SADC payment integration system
SADC payment integration system
In 2013 the Southern African Development Community (SADC) Integrated Regional Electronic Settlement System (SIRESS) became operational in the four countries of the Common Monetary Area (CMA): South Africa, Namibia, Lesotho and Swaziland.
The paper illustrates that SIRESS is a first step to implementing a common electronic cross-border payment system across all member states of the SADC regional economic community (REC). Moreover, although SADC countries are among the most diverse economies in a geopolitical region, financial integration in the region is highest among the CMA countries.

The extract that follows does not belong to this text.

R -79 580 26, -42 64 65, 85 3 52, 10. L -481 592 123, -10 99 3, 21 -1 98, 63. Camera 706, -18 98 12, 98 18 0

Furthermore, interest rate movements in these four countries are highly synchronised.
The document reviews the wisdom of monetary unions in light of the overlapping membership of meant countries in different regional communities, indicating that these countries may be tempted by alternatives to SADC regional integration. This, in turn, may lead to competing policy and regulatory requirements, which will make compliance more difficult to ensure. In addition, the hegemonic relationships among SADC countries, embedded in the differing sizes and levels of economic and political influence of SADC members, is likely to threaten economic and financial integration.
All things considered, the author concludes that the pilot SIRESS project may represent a test of the variable geometry approach to regional processes in SADC, and may provide lessons for the RECs for the future.